Phoebe group recognized for immunization awareness

  • A Phoebe Putney Memorial Hospital effort to promote health in schools gets an award for its work with immunization.

ALBANY — A program that helped increase the average immunization rate among Dougherty County schools from 52 percent to 88.6 percent in just a year was recognized earlier this year with an award from Emory Vaccine Center.

The Walt Orenstein Champions for Immunizations Award recognizes “some of the brightest people and organizations that value human life by promoting and providing immunizations,” Orenstein said in a Sept. 5 letter to five Georgia award recipients, including Phoebe Putney Memorial Hospital’s “Network of Trust.”

Phoebe’s Network of Trust is a wide-reaching organization that provides a variety of services to school systems in Dougherty, Lee, Worth, Terrell and Calhoun counties, said Network of Trust Director Angie Barber.

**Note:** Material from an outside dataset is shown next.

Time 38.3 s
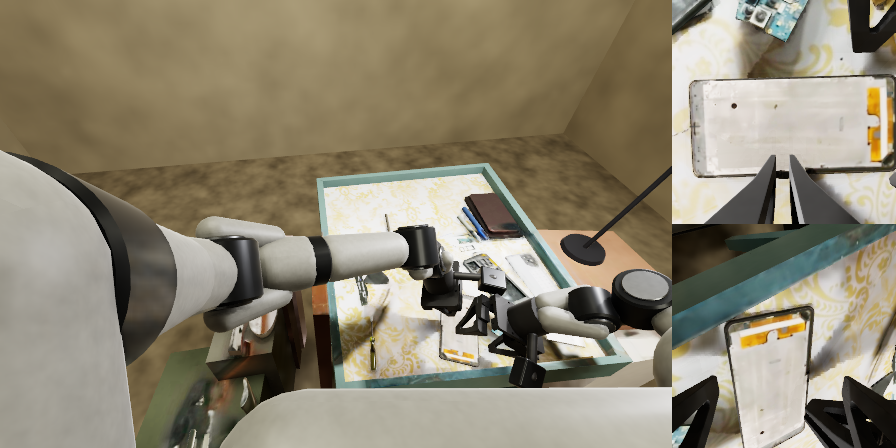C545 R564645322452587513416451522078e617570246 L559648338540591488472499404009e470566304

School nurses in all Dougherty schools, grades K-12, are paid for with funds from Network of Trust, Dougherty Schools Finance Director Robert Lloyd said.

Network of Trust audited Dougherty schools in 2005 and discovered the average immunization rate was 52 percent, according to a release issued Monday. “By the following year, through the program’s efforts, the rate rose to 88.6 percent,” it said.

Efforts to increase the immunization rate in Dougherty schools involved Network of Care’s close work with the Dougherty health Department to ensure staff were trained on using the Georgia Immunization Registry, or GRITS, Barber said.

Network of Trust is perhaps best known for its work with teen parents and parents-to-be in public schools.

In Dougherty, Lee, Worth, Terrell and Calhoun counties, Network of Trust offers “teen educator” counseling to young parents, encouraging them to stay in school, Barber said.

Monroe High School Principal Dolores Spears said she’d worked closely with Network of Trust at Monroe and Albany high schools.

“I think they make it very, very clear to the parents and to the young ladies that they need to have their children immunized,” Spears said.

Network of Trust provides a school nurse who works half the school day at Monroe High and meets weekly with a Network of Trust parent facilitator at the school, Spears said.

Through Network of Trust classes, young mothers can learn more about properly caring for their child, including the services that are available to them, Spears said.

“We kind of put the word out there,” said Spears. “The ladies have a way of telling on each other.”

While not celebrating pregnancy, the program emphasizes graduation and good child care, she said.

“They really work with the younger mothers and let them know the necessity of taking care of the babies from the beginning,” Spears said.

Network of Trust also sponsors a healthy lifestyles program called “Ready, Set, Go” which works individually with schools to help reduce the risk of children becoming unhealthy or obese, often during Physical Education classes, Barber said.